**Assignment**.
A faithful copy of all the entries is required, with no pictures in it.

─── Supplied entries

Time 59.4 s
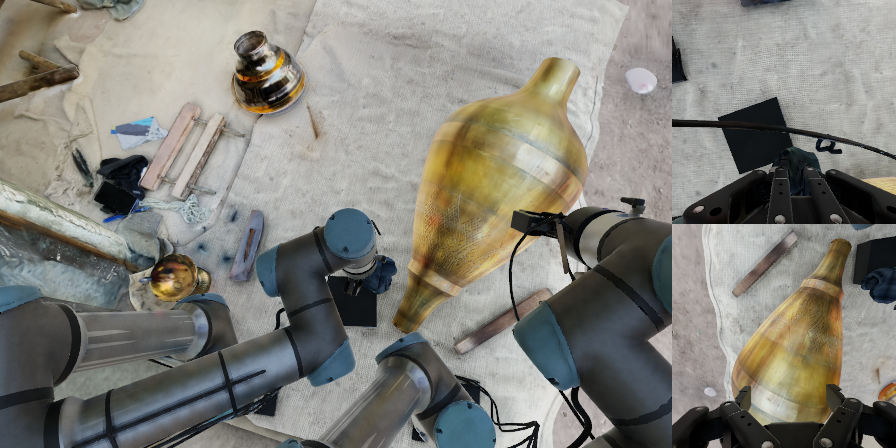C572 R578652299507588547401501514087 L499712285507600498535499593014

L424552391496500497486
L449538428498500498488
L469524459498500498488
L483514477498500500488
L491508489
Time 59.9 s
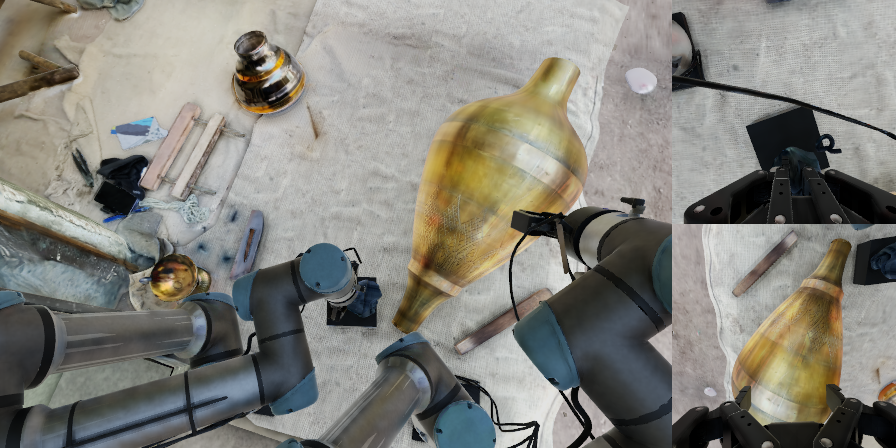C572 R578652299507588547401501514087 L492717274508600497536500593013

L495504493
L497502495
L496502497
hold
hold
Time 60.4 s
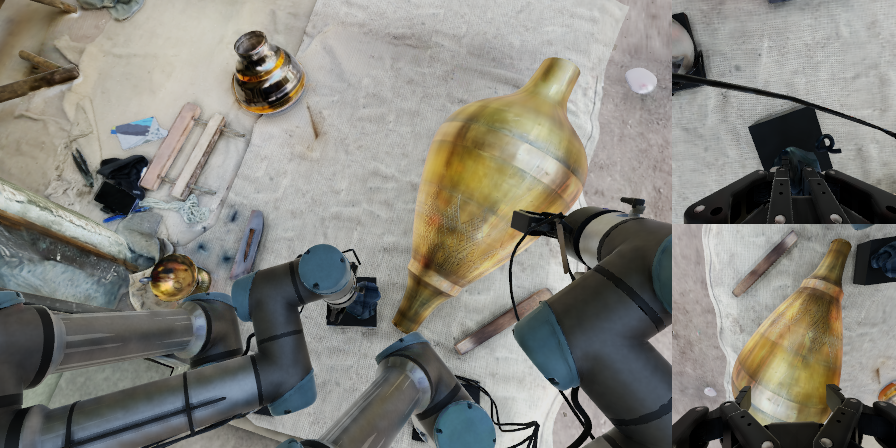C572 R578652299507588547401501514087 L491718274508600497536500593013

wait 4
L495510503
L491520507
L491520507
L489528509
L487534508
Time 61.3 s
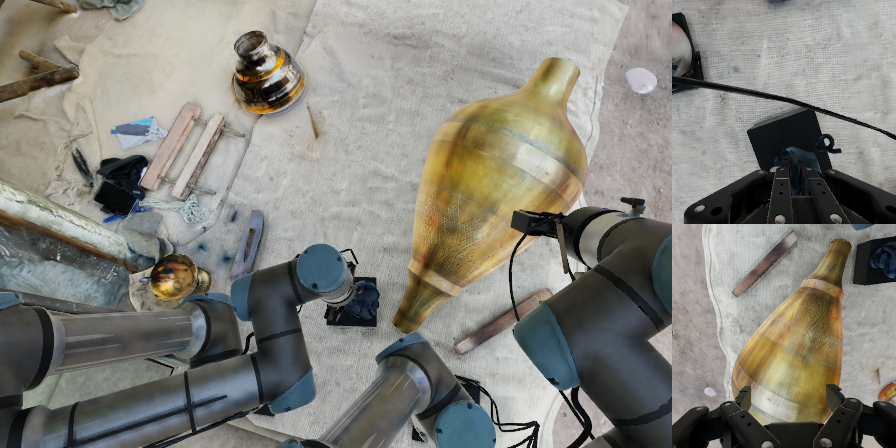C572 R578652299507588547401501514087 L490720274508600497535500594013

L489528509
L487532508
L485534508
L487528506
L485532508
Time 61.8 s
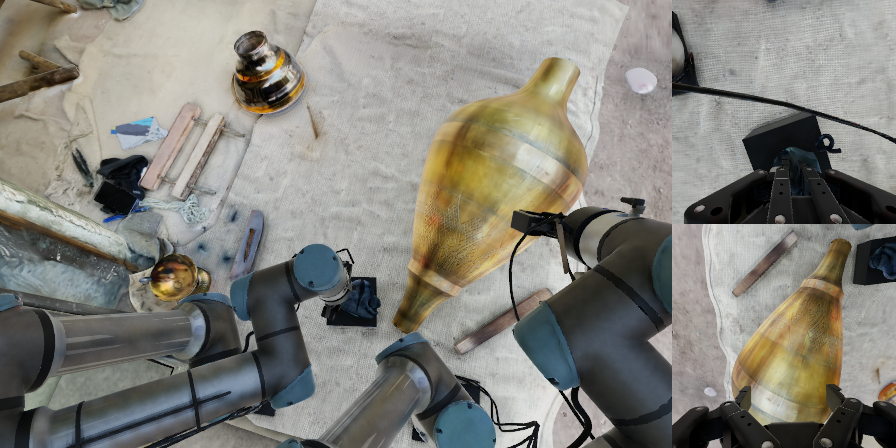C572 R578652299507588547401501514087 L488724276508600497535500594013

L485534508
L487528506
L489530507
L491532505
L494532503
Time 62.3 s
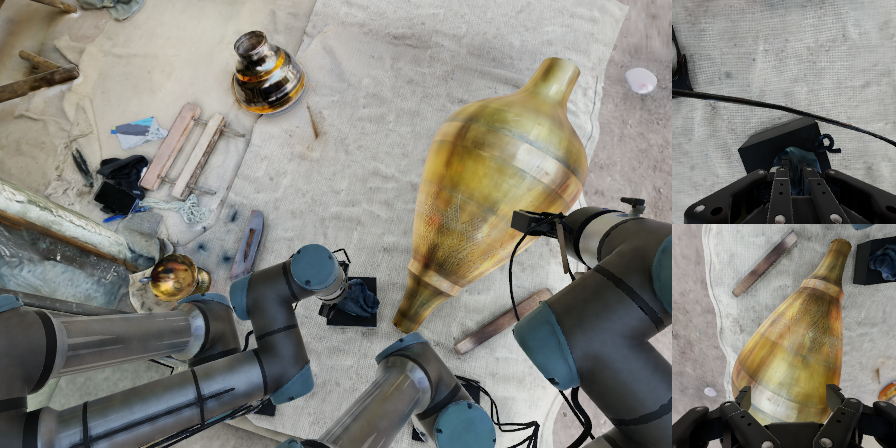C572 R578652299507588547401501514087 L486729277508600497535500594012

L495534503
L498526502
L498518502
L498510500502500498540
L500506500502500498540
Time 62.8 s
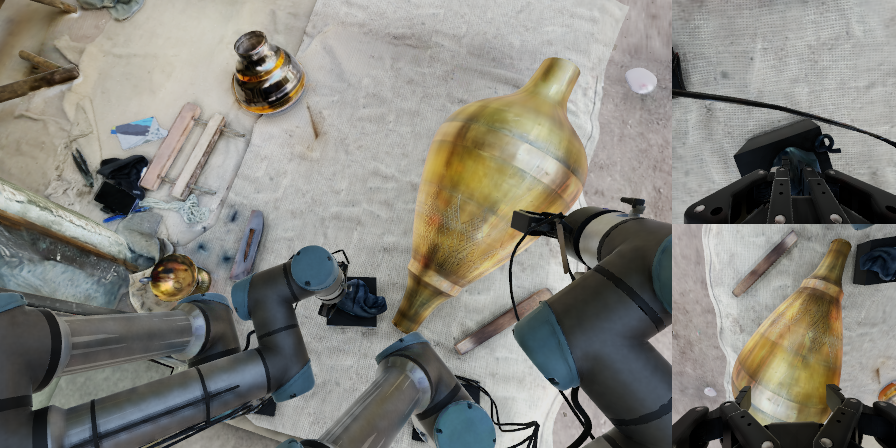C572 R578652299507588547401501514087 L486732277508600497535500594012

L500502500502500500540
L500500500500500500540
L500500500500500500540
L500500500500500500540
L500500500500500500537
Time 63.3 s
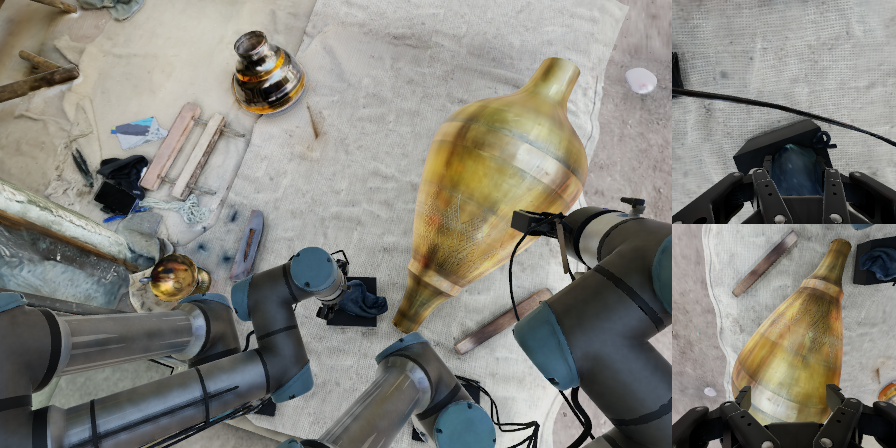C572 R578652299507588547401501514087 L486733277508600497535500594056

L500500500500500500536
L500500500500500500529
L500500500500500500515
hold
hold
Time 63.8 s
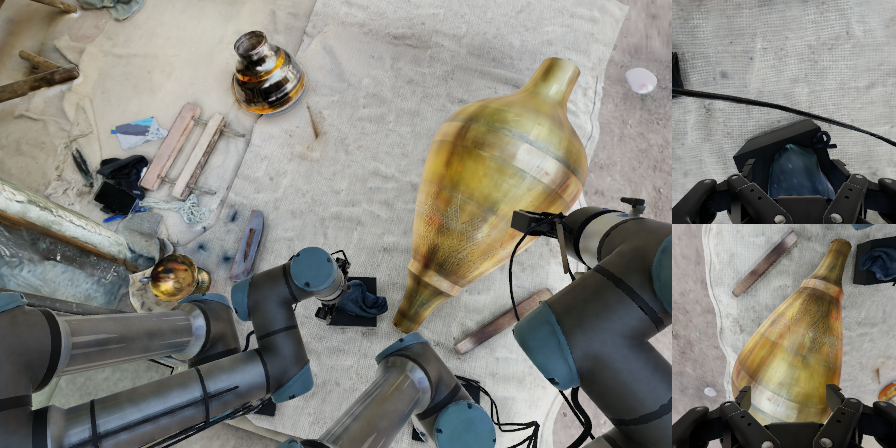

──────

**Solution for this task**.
Time 59.4 s
C572 R578652299507588547401501514087 L499712285507600498535499593014

L424552391496500497486
L449538428498500498488
L469524459498500498488
L483514477498500500488
L491508489
Time 59.9 s
C572 R578652299507588547401501514087 L492717274508600497536500593013

L495504493
L497502495
L496502497
hold
hold
Time 60.4 s
C572 R578652299507588547401501514087 L491718274508600497536500593013

wait 4
L495510503
L491520507
L491520507
L489528509
L487534508
Time 61.3 s
C572 R578652299507588547401501514087 L490720274508600497535500594013

L489528509
L487532508
L485534508
L487528506
L485532508
Time 61.8 s
C572 R578652299507588547401501514087 L488724276508600497535500594013

L485534508
L487528506
L489530507
L491532505
L494532503
Time 62.3 s
C572 R578652299507588547401501514087 L486729277508600497535500594012

L495534503
L498526502
L498518502
L498510500502500498540
L500506500502500498540
Time 62.8 s
C572 R578652299507588547401501514087 L486732277508600497535500594012

L500502500502500500540
L500500500500500500540
L500500500500500500540
L500500500500500500540
L500500500500500500537
Time 63.3 s
C572 R578652299507588547401501514087 L486733277508600497535500594056

L500500500500500500536
L500500500500500500529
L500500500500500500515
hold
hold
Time 63.8 s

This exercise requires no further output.